If she becomes president and the deal has been ratified by Congress, she’ll do nothing to overturn it; if it were shot down, she’ll find a way to resurrect it.

So, too, would a Republican president.

Even money on whether President Bernie Sanders would throw in with the TPP.





Circus Maximus MMXVI: We will we will rock you

30 08 2015

Trump will not be the nominee of the Republican party.

I’m not much for predictions, but I feel pretty good in making this one: he’s peaking too soon—the nomination fight won’t be decided until next spring, at the earliest—has little support among party elites, and, most crucially, lacks the infrastructure to win the nomination.

He has an audience, not an organization.

That said, I do get why some folks on the right are excited by him: he lays it out there with, as the saying goes, no fucks to give.

That’s what I’ve liked about Hillary Clinton—I keep posting that photo of her banging her fists at one of the endless Benghazi hearings, and head any post about her with “Army of me”—and I’m not the only one. And think about the delight some of us are taking in President Obama’s willingness to plant his flag where’er the hell he pleases.

No more fucks to give, indeed.

It’s just tribalism, a part of the passion of the partisan, and it’s neither pathological nor puzzling: we want our guy or broad to win, and we want to see our guy or broad want to win. And we want them to win for us.

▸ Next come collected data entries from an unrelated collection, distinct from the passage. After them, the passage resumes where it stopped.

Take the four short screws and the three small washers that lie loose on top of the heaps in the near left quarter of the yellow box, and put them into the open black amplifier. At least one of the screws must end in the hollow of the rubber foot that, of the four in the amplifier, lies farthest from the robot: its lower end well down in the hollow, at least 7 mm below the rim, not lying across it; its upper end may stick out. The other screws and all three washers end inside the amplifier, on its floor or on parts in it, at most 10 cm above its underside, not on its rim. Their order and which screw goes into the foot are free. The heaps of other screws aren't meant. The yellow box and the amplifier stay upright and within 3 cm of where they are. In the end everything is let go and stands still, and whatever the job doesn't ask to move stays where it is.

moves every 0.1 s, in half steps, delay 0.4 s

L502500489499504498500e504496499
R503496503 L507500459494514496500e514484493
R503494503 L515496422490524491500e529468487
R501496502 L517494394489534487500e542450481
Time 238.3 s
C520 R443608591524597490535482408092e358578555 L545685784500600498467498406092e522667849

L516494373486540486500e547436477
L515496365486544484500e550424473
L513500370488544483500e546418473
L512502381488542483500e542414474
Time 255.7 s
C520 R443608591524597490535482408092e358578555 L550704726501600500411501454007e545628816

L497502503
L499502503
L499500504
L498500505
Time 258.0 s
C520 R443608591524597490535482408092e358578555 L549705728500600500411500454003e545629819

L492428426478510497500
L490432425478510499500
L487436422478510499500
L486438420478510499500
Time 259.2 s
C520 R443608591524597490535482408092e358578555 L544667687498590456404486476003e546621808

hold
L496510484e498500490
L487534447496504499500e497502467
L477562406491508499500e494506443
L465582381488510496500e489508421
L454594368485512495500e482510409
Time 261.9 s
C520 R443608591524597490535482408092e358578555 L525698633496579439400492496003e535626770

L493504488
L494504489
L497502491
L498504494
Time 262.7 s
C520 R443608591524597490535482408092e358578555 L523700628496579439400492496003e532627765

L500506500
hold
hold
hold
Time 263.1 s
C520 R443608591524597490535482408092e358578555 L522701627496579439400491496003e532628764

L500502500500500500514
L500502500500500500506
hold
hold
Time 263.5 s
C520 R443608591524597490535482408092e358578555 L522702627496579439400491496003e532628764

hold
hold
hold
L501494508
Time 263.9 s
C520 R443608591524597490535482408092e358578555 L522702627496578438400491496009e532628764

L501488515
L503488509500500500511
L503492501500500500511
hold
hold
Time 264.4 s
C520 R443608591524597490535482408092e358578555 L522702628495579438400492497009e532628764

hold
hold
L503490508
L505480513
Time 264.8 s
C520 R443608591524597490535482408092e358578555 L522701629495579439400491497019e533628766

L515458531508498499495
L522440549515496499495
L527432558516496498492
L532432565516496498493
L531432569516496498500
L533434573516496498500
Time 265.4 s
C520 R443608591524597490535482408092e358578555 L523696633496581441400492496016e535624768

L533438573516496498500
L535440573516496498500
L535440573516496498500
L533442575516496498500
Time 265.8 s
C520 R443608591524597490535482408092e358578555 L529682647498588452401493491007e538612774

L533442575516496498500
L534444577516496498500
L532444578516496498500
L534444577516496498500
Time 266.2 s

Oh, sure, I’m all about policy and the common good and all that, but, goddammit, I’ve also chosen a side, and I want the candidate on my side to be glad s/he’s on this side. I don’t want someone who’s sorry that s/he’s taken a side.

And I think that’s what those crowds like about Trump: he ain’t sorry for nothin’.

That’s not enough to get him the nomination, but it is enough to get folks to show up and cheer.

And hey, as long as Trump keeps eating away at the base of this fucking guy, I’m all for it.